The Azure environment from before (with a 99.63% composite availability) is replicated to a second region
If either region is avaible, the service is available

This is how ARC gains availability. It relies on having an active-active configuration that is running in multiple regions. If one system is unavailable, the other should continue to work.

This changes the availablity to 99.8986% (8 hours, 48 minutes of annual downtime):

99.9% * (100% - ((100% - 99.63%) * (100% - 99.63%)) = 99.8986%

Still not the same as GitHub-hosted, but very similar. Of course, increasing availability always adds additional cost. In this case, we’ve doubled the cost of the Azure environment to improve availability. If we add a third region, it’s possible to drive the number up to 99.89999%. Whether or not this makes financial sense depends on the cost of downtime for your organization.

Achieving availability

Unfortunately, this makes it clear that there’s mathematically no way to get beyond the 99.9% availability offered by GitHub when you host a solution yourself. In fact, the only way to get to 99.9% availability with self-hosted runners is to have provide 100% availability for the self-hosted runners (which, practically speaking, is impossible).
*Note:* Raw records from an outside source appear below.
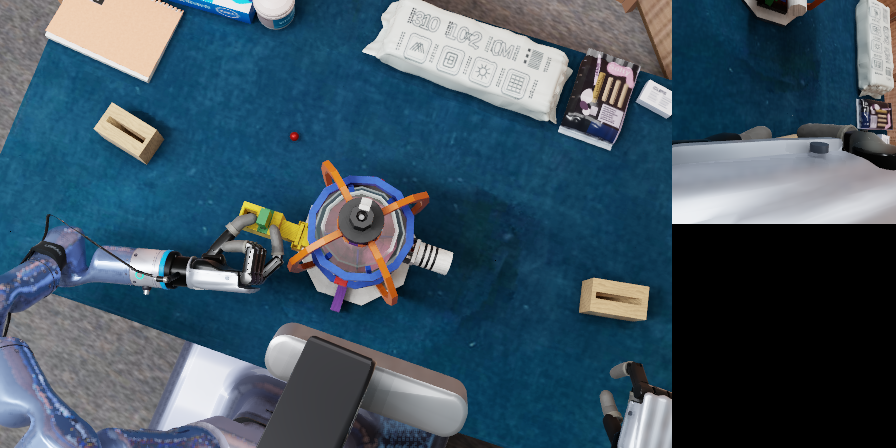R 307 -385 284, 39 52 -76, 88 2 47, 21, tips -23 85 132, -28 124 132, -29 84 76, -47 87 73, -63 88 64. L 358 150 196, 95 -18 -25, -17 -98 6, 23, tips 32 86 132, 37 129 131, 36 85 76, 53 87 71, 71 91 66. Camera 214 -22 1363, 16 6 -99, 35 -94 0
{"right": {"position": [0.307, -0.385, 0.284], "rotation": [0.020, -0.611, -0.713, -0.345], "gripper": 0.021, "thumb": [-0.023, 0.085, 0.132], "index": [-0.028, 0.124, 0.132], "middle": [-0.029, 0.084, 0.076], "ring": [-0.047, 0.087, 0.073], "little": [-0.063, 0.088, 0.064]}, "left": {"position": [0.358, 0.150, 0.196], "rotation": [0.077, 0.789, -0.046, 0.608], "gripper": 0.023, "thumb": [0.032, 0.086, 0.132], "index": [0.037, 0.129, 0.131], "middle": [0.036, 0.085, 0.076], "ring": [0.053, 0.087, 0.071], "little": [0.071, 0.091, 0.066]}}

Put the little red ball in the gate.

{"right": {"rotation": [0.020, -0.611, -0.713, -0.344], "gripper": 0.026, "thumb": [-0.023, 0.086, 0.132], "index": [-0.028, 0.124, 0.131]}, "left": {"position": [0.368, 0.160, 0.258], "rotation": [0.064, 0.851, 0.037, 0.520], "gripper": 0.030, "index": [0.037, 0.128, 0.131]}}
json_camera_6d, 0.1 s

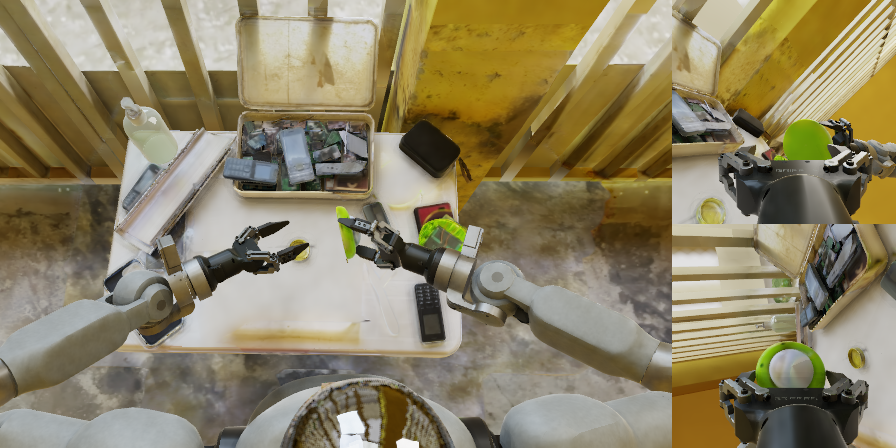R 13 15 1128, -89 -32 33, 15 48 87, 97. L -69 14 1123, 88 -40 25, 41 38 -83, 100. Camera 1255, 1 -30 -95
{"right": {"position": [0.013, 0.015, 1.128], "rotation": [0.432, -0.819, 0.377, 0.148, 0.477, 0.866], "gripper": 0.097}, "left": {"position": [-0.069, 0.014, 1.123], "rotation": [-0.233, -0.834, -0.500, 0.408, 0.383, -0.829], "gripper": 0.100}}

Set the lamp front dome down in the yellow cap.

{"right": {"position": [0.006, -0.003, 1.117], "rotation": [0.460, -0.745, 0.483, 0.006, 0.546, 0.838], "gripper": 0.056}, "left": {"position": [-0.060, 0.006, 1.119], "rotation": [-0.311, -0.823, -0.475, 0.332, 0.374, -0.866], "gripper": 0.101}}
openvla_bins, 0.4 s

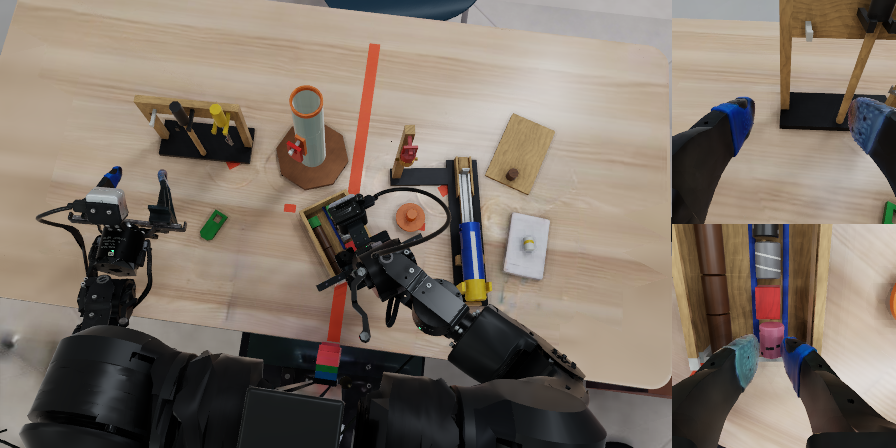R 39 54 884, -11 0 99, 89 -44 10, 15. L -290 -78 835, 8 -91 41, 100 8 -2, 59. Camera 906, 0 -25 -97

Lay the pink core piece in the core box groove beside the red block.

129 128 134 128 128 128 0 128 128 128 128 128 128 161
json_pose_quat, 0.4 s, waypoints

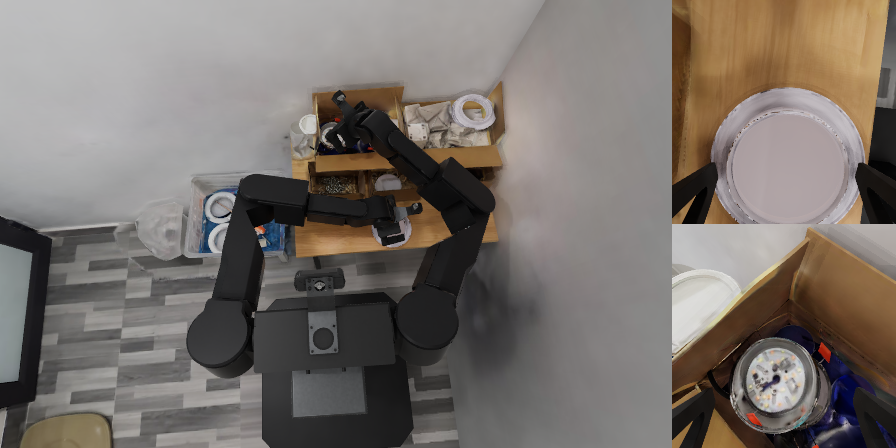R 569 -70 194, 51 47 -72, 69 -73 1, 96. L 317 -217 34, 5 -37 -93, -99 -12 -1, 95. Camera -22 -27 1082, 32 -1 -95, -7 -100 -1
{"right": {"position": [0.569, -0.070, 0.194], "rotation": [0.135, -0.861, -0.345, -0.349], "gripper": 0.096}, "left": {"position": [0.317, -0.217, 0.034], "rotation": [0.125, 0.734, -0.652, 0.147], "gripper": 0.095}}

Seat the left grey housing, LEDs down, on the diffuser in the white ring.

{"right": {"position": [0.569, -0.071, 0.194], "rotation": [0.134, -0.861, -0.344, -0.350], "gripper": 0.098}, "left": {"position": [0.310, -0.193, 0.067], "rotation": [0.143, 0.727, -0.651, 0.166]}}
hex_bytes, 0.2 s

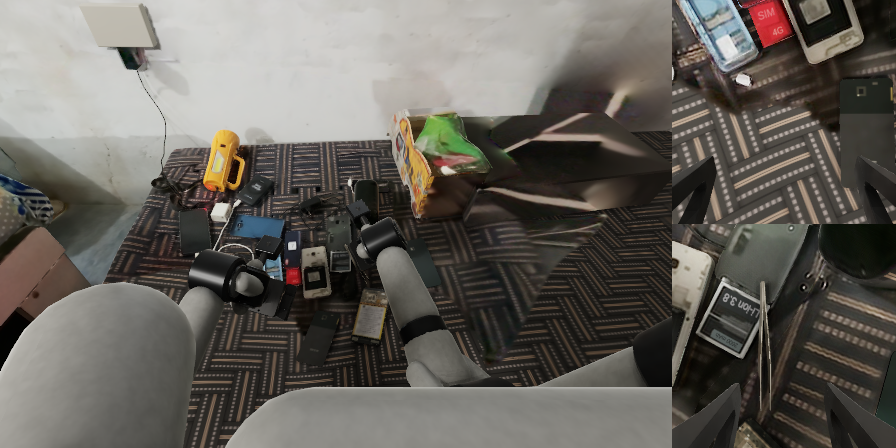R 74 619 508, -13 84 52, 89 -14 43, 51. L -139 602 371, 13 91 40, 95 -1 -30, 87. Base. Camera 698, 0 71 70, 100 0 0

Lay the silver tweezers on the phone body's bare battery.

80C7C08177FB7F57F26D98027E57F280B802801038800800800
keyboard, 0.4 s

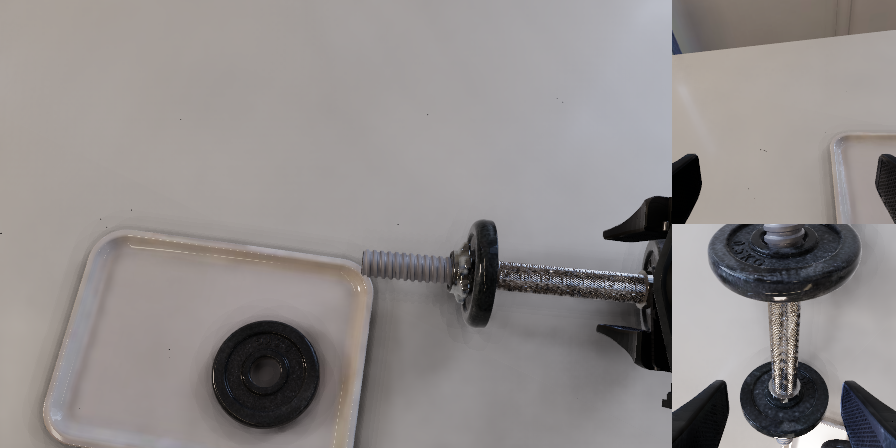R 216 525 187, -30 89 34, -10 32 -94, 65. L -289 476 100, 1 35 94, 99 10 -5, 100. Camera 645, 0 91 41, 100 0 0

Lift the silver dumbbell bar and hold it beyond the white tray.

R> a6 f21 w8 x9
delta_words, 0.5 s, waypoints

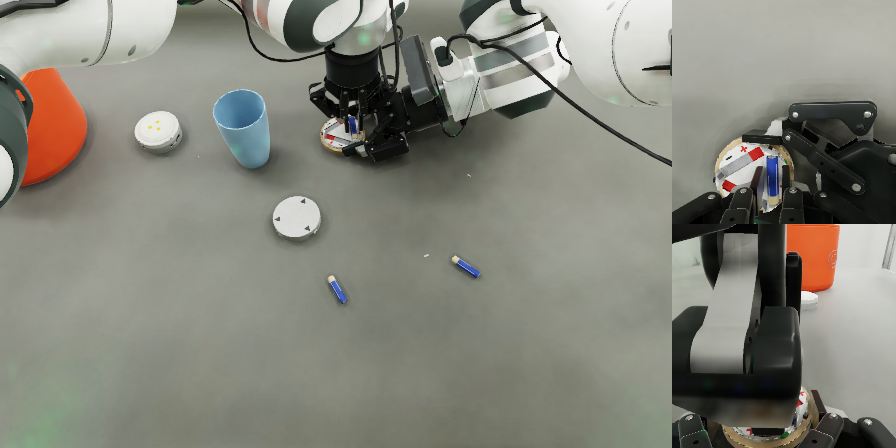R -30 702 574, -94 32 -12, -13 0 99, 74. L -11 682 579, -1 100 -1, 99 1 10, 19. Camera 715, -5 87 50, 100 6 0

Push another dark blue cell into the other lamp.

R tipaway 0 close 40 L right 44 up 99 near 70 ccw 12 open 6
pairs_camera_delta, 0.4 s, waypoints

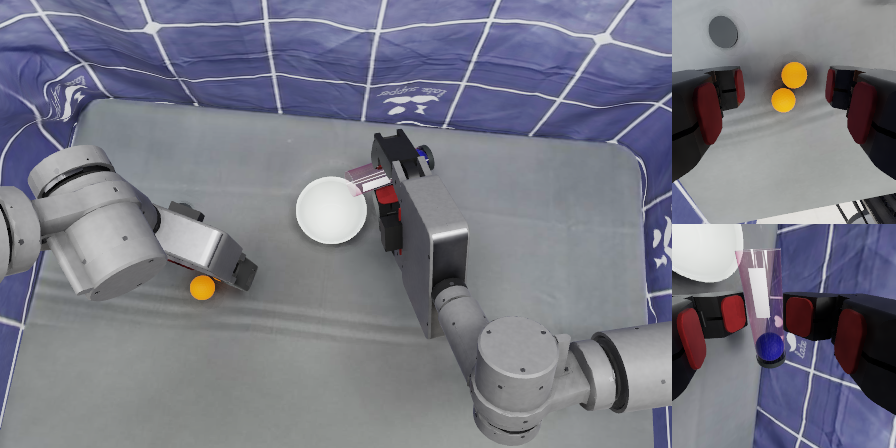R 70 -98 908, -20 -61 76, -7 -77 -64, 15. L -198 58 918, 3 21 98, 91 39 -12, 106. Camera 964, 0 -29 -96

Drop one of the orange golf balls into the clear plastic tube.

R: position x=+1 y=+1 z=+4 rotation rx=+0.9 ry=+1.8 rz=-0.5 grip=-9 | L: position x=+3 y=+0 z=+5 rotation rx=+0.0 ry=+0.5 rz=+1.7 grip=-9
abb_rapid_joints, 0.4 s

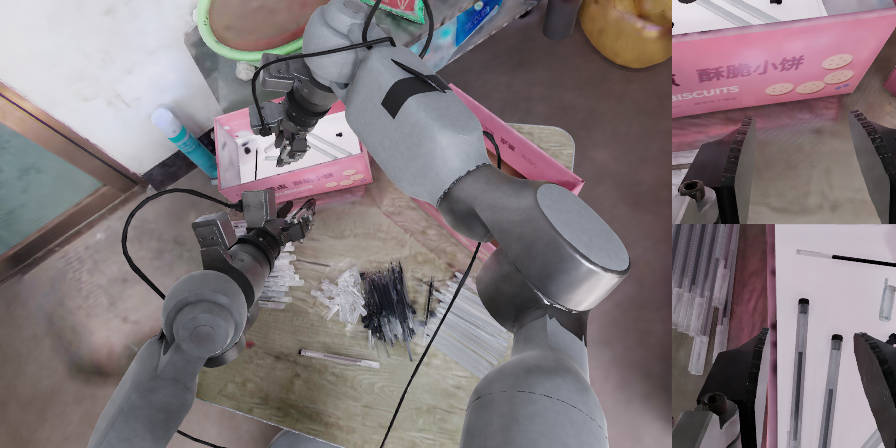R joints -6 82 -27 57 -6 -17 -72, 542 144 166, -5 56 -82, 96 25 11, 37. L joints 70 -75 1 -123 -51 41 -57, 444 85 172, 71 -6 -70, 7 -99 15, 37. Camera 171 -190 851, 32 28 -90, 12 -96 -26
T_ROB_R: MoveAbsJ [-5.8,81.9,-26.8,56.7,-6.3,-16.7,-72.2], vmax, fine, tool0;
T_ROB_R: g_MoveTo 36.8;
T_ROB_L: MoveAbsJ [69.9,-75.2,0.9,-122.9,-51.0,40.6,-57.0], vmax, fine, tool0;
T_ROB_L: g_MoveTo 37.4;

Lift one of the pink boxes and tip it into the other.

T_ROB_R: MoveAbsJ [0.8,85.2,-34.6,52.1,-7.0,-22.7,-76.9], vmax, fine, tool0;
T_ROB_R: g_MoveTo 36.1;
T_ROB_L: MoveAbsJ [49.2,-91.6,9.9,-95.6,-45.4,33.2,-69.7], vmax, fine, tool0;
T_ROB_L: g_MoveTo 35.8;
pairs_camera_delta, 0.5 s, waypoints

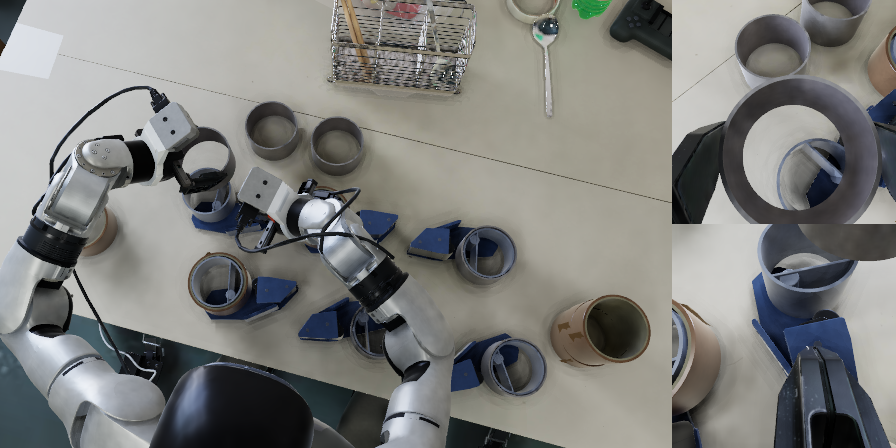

These calculations haven’t factored in hosting the Helm charts or container images or network availability. Each new component further decreases the availability. Out calculations also assume a team with strong understanding of managing and maintaining both the Azure infrastructure and the Kubernetes environment to optimize performance, troubleshoot problems, and minimize downtime. Without that expertise, the availability will be even lower. There’s a lot involved in selecting the right infrastructure, configuring Kubernetes properly, and validating your decisions by continuously monitoring the environment.

These compromises are why cloud providers offer managed solutions. They can provide a higher level of availability at a lower cost than most users can typically achieve on their own. It also takes advantage of the expertise of infrastructure experts who can optimize the environment for the specific workload (and support it at scale).

To be clear, this does not mean that ARC is never a fit. It can still be a solution to challenges such as providing access to resources in isolated networks. It simply means that you need to be aware of the tradeoffs you’re making when you decide to use it. It also means that if SLA is the primary concern, you should consider GitHub-hosted runners.